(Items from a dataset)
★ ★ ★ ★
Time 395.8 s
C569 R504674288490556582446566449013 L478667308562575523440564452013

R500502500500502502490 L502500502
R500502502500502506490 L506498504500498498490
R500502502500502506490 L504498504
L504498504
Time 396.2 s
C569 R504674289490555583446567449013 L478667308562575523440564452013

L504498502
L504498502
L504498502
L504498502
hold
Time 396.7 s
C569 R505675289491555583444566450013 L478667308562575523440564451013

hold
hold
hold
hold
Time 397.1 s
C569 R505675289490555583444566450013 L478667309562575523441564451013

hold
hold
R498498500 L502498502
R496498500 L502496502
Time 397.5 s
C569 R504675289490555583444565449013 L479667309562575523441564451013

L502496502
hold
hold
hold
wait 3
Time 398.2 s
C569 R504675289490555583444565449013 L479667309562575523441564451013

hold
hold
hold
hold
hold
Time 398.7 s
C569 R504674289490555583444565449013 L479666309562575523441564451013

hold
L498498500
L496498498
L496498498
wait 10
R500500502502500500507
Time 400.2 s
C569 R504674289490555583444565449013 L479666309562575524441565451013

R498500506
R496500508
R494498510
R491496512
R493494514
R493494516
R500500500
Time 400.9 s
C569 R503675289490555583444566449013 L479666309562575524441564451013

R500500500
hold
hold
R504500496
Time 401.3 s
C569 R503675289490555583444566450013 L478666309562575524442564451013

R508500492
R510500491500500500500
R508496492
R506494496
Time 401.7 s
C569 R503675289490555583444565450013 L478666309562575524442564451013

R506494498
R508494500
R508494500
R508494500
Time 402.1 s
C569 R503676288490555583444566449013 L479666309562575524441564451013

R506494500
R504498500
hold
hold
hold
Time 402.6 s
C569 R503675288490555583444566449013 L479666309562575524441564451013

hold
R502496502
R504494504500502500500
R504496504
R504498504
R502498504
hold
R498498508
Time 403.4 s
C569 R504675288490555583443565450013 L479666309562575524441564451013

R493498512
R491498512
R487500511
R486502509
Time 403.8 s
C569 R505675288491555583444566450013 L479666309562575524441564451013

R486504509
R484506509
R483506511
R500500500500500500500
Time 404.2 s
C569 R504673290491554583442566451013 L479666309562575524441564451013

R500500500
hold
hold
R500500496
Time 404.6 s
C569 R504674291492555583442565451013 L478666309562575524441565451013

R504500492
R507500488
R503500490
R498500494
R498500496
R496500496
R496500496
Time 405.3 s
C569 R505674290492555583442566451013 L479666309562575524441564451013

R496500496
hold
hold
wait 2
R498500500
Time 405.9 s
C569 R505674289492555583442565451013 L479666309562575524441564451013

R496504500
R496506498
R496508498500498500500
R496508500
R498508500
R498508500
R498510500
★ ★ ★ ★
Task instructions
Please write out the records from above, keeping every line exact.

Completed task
Time 395.8 s
C569 R504674288490556582446566449013 L478667308562575523440564452013

R500502500500502502490 L502500502
R500502502500502506490 L506498504500498498490
R500502502500502506490 L504498504
L504498504
Time 396.2 s
C569 R504674289490555583446567449013 L478667308562575523440564452013

L504498502
L504498502
L504498502
L504498502
hold
Time 396.7 s
C569 R505675289491555583444566450013 L478667308562575523440564451013

hold
hold
hold
hold
Time 397.1 s
C569 R505675289490555583444566450013 L478667309562575523441564451013

hold
hold
R498498500 L502498502
R496498500 L502496502
Time 397.5 s
C569 R504675289490555583444565449013 L479667309562575523441564451013

L502496502
hold
hold
hold
wait 3
Time 398.2 s
C569 R504675289490555583444565449013 L479667309562575523441564451013

hold
hold
hold
hold
hold
Time 398.7 s
C569 R504674289490555583444565449013 L479666309562575523441564451013

hold
L498498500
L496498498
L496498498
wait 10
R500500502502500500507
Time 400.2 s
C569 R504674289490555583444565449013 L479666309562575524441565451013

R498500506
R496500508
R494498510
R491496512
R493494514
R493494516
R500500500
Time 400.9 s
C569 R503675289490555583444566449013 L479666309562575524441564451013

R500500500
hold
hold
R504500496
Time 401.3 s
C569 R503675289490555583444566450013 L478666309562575524442564451013

R508500492
R510500491500500500500
R508496492
R506494496
Time 401.7 s
C569 R503675289490555583444565450013 L478666309562575524442564451013

R506494498
R508494500
R508494500
R508494500
Time 402.1 s
C569 R503676288490555583444566449013 L479666309562575524441564451013

R506494500
R504498500
hold
hold
hold
Time 402.6 s
C569 R503675288490555583444566449013 L479666309562575524441564451013

hold
R502496502
R504494504500502500500
R504496504
R504498504
R502498504
hold
R498498508
Time 403.4 s
C569 R504675288490555583443565450013 L479666309562575524441564451013

R493498512
R491498512
R487500511
R486502509
Time 403.8 s
C569 R505675288491555583444566450013 L479666309562575524441564451013

R486504509
R484506509
R483506511
R500500500500500500500
Time 404.2 s
C569 R504673290491554583442566451013 L479666309562575524441564451013

R500500500
hold
hold
R500500496
Time 404.6 s
C569 R504674291492555583442565451013 L478666309562575524441565451013

R504500492
R507500488
R503500490
R498500494
R498500496
R496500496
R496500496
Time 405.3 s
C569 R505674290492555583442566451013 L479666309562575524441564451013

R496500496
hold
hold
wait 2
R498500500
Time 405.9 s
C569 R505674289492555583442565451013 L479666309562575524441564451013

R496504500
R496506498
R496508498500498500500
R496508500
R498508500
R498508500
R498510500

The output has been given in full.